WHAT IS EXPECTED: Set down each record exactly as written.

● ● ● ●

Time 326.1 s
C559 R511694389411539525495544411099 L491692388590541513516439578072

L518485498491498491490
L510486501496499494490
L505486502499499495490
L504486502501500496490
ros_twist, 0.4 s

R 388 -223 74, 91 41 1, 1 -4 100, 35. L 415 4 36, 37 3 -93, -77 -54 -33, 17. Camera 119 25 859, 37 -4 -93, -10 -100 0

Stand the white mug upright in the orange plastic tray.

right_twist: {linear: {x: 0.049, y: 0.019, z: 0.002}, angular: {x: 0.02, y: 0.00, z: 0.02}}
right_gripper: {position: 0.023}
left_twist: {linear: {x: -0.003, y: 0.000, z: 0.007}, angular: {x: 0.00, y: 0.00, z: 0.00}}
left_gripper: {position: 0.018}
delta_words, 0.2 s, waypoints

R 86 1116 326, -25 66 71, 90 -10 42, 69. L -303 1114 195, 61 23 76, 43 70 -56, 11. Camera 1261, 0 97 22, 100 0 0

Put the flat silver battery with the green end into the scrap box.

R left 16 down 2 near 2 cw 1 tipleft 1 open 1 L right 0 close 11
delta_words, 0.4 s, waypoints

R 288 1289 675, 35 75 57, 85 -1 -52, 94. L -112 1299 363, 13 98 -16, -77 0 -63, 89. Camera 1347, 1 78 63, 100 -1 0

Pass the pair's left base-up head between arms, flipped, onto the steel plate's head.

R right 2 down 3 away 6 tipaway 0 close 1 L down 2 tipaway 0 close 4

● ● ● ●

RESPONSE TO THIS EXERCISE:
Time 326.1 s
C559 R511694389411539525495544411099 L491692388590541513516439578072

L518485498491498491490
L510486501496499494490
L505486502499499495490
L504486502501500496490
ros_twist, 0.4 s

R 388 -223 74, 91 41 1, 1 -4 100, 35. L 415 4 36, 37 3 -93, -77 -54 -33, 17. Camera 119 25 859, 37 -4 -93, -10 -100 0

Stand the white mug upright in the orange plastic tray.

right_twist: {linear: {x: 0.049, y: 0.019, z: 0.002}, angular: {x: 0.02, y: 0.00, z: 0.02}}
right_gripper: {position: 0.023}
left_twist: {linear: {x: -0.003, y: 0.000, z: 0.007}, angular: {x: 0.00, y: 0.00, z: 0.00}}
left_gripper: {position: 0.018}
delta_words, 0.2 s, waypoints

R 86 1116 326, -25 66 71, 90 -10 42, 69. L -303 1114 195, 61 23 76, 43 70 -56, 11. Camera 1261, 0 97 22, 100 0 0

Put the flat silver battery with the green end into the scrap box.

R left 16 down 2 near 2 cw 1 tipleft 1 open 1 L right 0 close 11
delta_words, 0.4 s, waypoints

R 288 1289 675, 35 75 57, 85 -1 -52, 94. L -112 1299 363, 13 98 -16, -77 0 -63, 89. Camera 1347, 1 78 63, 100 -1 0

Pass the pair's left base-up head between arms, flipped, onto the steel plate's head.

R right 2 down 3 away 6 tipaway 0 close 1 L down 2 tipaway 0 close 4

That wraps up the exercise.